Рассказ Зиты (продолжение)

   Десять лет я не виделась с Орелин. Мы обменивались новогодними открытками, а новости о ней я узнавала из газет. В действительности наши отношения были прохладными. Меня обидел ее отказ приехать на мою свадьбу. Тем не менее, когда у меня рождался ребенок, я посылала ей сообщение. Она отвечала безумно щедрыми подарками.
   Однажды летом я узнала, что она снимается в фильме, съемки которого должны происходить здесь, возле моста дю Гар. По этому поводу «Миди либр» посвятила ей большую статью. Она писала о ее молодости, проведенной в Ниме, и о тесном круге верных друзей, который она сохранила. Мне хотелось верить, что я тоже принадлежу к их числу.
   Этим летом родилась моя третья дочь Сельма, спокойная рыжая пухленькая девочка, вылитый портрет своего отца. Еще зимой мы перебрались в загородный дом, где я и пишу эти строки. Помню, как в тот день Сельма только что заснула в своей плетеной колыбели, после того как я дала ей грудь, а старшие девочки купались в ванне под моим присмотром, когда кто-то позвонил в дверь. Ингмар работал у себя в мастерской с окном, выходящим в сад. Я крикнула ему, чтобы он посмотрел, кто это, я была слишком занята. Он меня не услышал или не захотел отрываться от мольберта. Звонок зазвенел снова. На этот раз он нехотя прервал свою работу.
   Несколько минут спустя, когда я вместе с Ингрид и Гретой вошла в гостиную, Орелин уже стояла на террасе с сигаретой в руке. А ей идет солнечный свет, подумала я. Второй моей мыслью было, что прошедшее время отразилось на ней иначе, чем на мне.
   Не говоря ни слова, мы растроганно расцеловались. Затем она наклонилась, чтобы обнять двух моих дочерей, прятавшихся за мной. Теперь, когда я могла вблизи рассмотреть ее лицо, я подумала, что ее красота ничуть не померкла со временем, только стала более резкой и выразительной.

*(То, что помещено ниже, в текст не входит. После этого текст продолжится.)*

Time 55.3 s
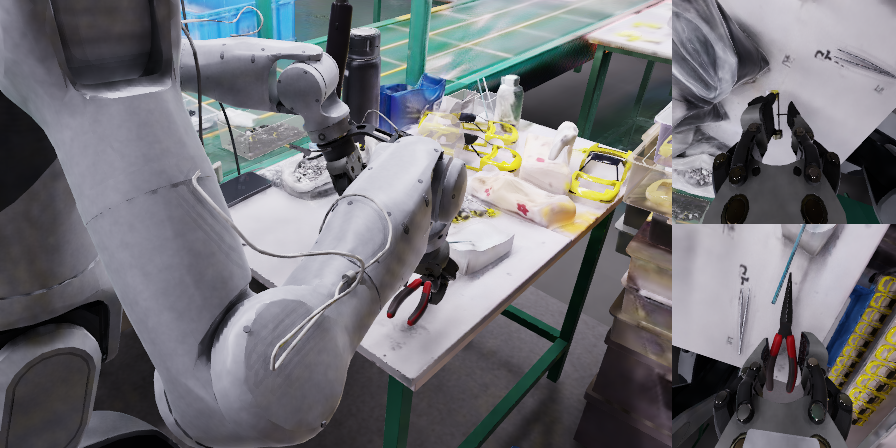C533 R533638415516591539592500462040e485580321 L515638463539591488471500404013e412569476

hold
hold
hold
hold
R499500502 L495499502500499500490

   — Съемки фильма приостановлены. Я взяла машину напрокат и приехала. Я правильно сделала?
   — Замечательная мысль.
   — Призраки прошлого не всегда желанны.
   — С каких это пор ты стала призраком?
   — Ох, Зита, умоляю тебя!
   Для встречи после долгой разлуки это было немного странное и грустное начало. Но грусть исходила не от меня. Я и вправду была рада видеть мою старинную подругу. Особенно потому, что могла показать ей своих дочерей. Где бы я ни была, мне все время хочется говорить о моих девочках, и я всегда выдвигаю их вперед, чтобы вызвать всеобщее восхищение. Максим по этому поводу часто смеется надо мной.